Kate takes the letter, a leap in her chest, and passes the locket back to Audrey. The two women sit in silence, examining their shared treasures as though they were indeed rare gems. Reading through her dad’s letter, fresh tears drip down Kate’s face. It’s strange, she thinks, when we reach adulthood and realize that our parents are just flawed humans like we are; when the veneer wears away, and we find a person who’s just doing the best they can with what they have to work with, the trauma they’re lugging with them each day.
She glances over at Audrey, who looks up from the locket with glassy eyes. “What is it?” Kate asks, then sees that Audrey has removed the tiny photos of Kate’s grandparents. “Hey, what are you doing?”
“Look,” Audrey says, handing her the necklace.
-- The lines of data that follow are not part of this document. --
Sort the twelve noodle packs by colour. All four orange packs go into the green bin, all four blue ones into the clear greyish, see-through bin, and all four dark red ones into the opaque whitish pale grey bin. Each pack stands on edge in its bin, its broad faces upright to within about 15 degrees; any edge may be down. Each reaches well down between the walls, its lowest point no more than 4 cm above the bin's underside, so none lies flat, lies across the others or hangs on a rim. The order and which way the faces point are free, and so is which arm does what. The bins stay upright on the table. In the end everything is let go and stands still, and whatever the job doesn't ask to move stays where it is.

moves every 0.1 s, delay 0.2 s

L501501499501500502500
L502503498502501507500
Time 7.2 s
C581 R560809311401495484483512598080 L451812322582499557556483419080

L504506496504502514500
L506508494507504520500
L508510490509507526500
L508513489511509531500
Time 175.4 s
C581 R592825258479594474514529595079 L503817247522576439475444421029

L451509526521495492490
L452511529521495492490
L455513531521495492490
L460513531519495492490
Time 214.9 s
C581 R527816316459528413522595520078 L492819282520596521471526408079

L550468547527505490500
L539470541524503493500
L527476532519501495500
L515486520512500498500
There are two portraits inside, sepia-toned and aged, and Kate’s breath catches.
“That’s her, then. Ilse.”
“And her brother Ephraim.”
Kate takes in the dark-haired young woman with large eyes, arched brows, and a small mouth beneath a straight nose and high cheekbones. She’s friendly looking, despite the neutral expression she’s adopted for the photo. She looks pretty much how Kate had pictured her, but it’s striking and emotional to finally see the face of the woman who captured Audrey’s heart, altering the course of her life, and who nursed Kate’s father back to life and loved him as though he were her own.
“These were in my necklace the whole time,” she whispers. Her father’s family secret had lain against her own skin for years, and she hadn’t any idea.
“Just behind your own photos.”
“How did you know to look?”
Audrey gives a little shrug. “I wondered what else your father would have done with them.”